I’m looking forward to reading Mark’s account alongside the remarkable work of David Cotterrell that I described in ‘Bodies on the line’ here.

The World’s E.R.

VanRooyen World's Emergency RoomAs military and paramilitary attacks on hospitals and medical facilities have increased – in Afghanistan, GazaSyria, Yemen and elsewhere – even as the number of casualties has soared, Michael VanRooyen‘s new book The World’s Emergency Room (out next month from St Martin’s) promises to provide an urgent overview of what has become a routinised violation of medical neutrality:

Twenty years ago, the most common cause of death for medical humanitarians and other aid workers was traffic accidents; today, it is violent attacks. And the death of each doctor, nurse, paramedic, midwife, and vaccinator is multiplied untold times in the vulnerable populations deprived of their care.
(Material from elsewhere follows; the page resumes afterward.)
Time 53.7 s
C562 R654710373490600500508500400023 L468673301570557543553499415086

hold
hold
In a 2005 report, the ICRC found that for every soldier killed in the war in the Democratic Republic of the Congo, more than 60 civilians died due to loss of immunizations and other basic health services.

The World’s Emergency Room: The Growing Threat to Doctors, Nurses, and Humanitarian Workers documents this dangerous trend, demonstrates the urgent need to reverse it, and explores how that can be accomplished. Drawing on VanRooyen’s personal experiences and those of his colleagues in international humanitarian medicine, he takes readers into clinics, wards, and field hospitals around the world where medical personnel work with inadequate resources under dangerous conditions to care for civilians imperiled by conflict. VanRooyen undergirds these compelling stories with data and historical context, emphasizing how they imperil the key doctrine of medical neutrality, and what to do about it.
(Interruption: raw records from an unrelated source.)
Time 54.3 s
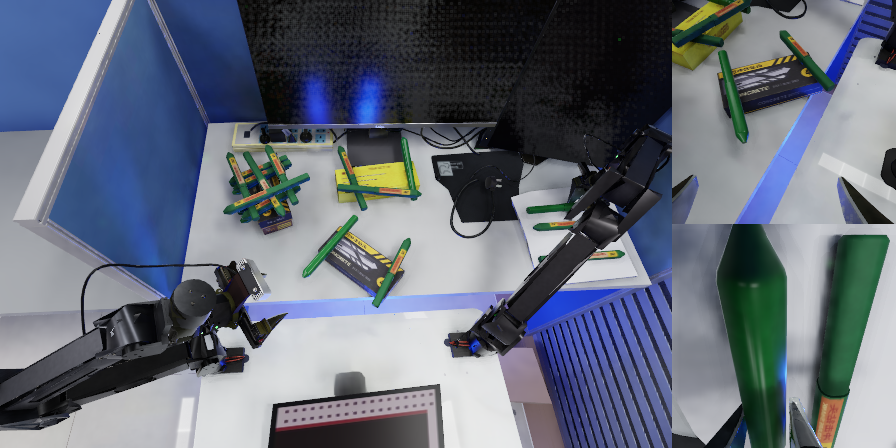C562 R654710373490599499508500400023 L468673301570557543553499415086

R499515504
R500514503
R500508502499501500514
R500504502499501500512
Michael is a professor at the Harvard Medical School and director of the Harvard Humanitarian Initiative.

From Kirkus:

A behind-the-scenes look at the nascent field of humanitarian medicine as it has evolved in recent years of civil wars, famines, tsunamis, and other natural and man-made disasters.
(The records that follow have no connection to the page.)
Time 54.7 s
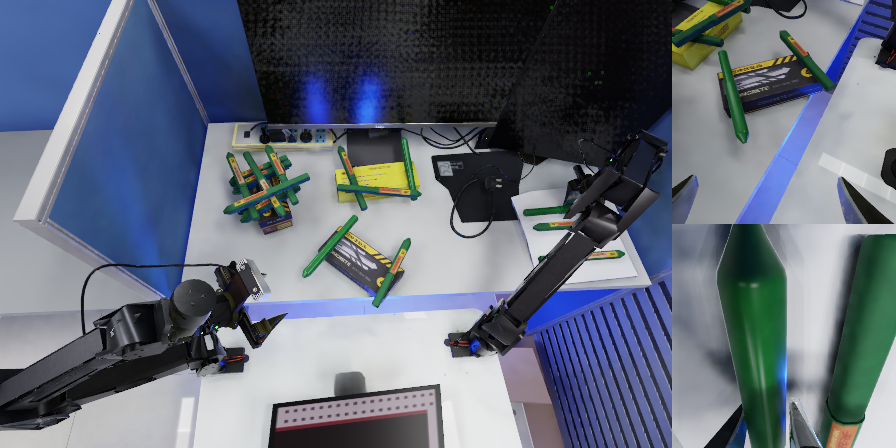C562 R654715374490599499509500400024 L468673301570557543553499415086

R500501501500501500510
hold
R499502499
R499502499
Since 1990, world conflicts and refugee crises have spurred the growth of a massive force of humanitarian aid workers—some 275,000 individuals with the United Nations and NGOs, most of whom lack the formal training needed to deal with complex events like the catastrophic 2010 Haiti earthquake. In that 25-year period, more than 1,000 aid workers were killed in attacks on hospitals, medical staff, and civilian patients. VanRooyen, a professor at Harvard Medical School and the co-founder and director of the Harvard Humanitarian Initiative, came of age professionally in the fields of emergency medicine and humanitarian medicine, which are the focus of this fascinating debut. “What the emergency room is to Detroit, Chicago, and Baltimore, humanitarian medical relief is to the world’s crisis zones,” he writes. Whether in an unstable inner city or a failed state, doctors provide a safety net of emergency health care for people with critical needs. The author recounts his experiences on the ground as an emergency physician in Bosnia, Chad, the Congo, Haiti, Somalia, and many other countries and how he and like-minded colleagues have sought to professionalize humanitarian efforts, which have frequently been criticized as uncoordinated and wasteful. (The Haitian relief effort was a “humanitarian free-for-all,” he writes, involving novice agencies, inexperienced surgical teams, and “disaster tourists.”) In 2005, VanRooyen and others established the Harvard Humanitarian Initiative, a first-of-its-kind, universitywide effort to pursue research, training, and innovative approaches to humanitarian aid that could be leveraged to achieve policy changes. Despite the subtitle, the author devotes relatively little attention to the increasing dangers facing aid workers, focusing mainly on the need to establish rigorous standards for the field in order to prevent the malnutrition and infectious diseases that are the biggest killers in communities in conflict.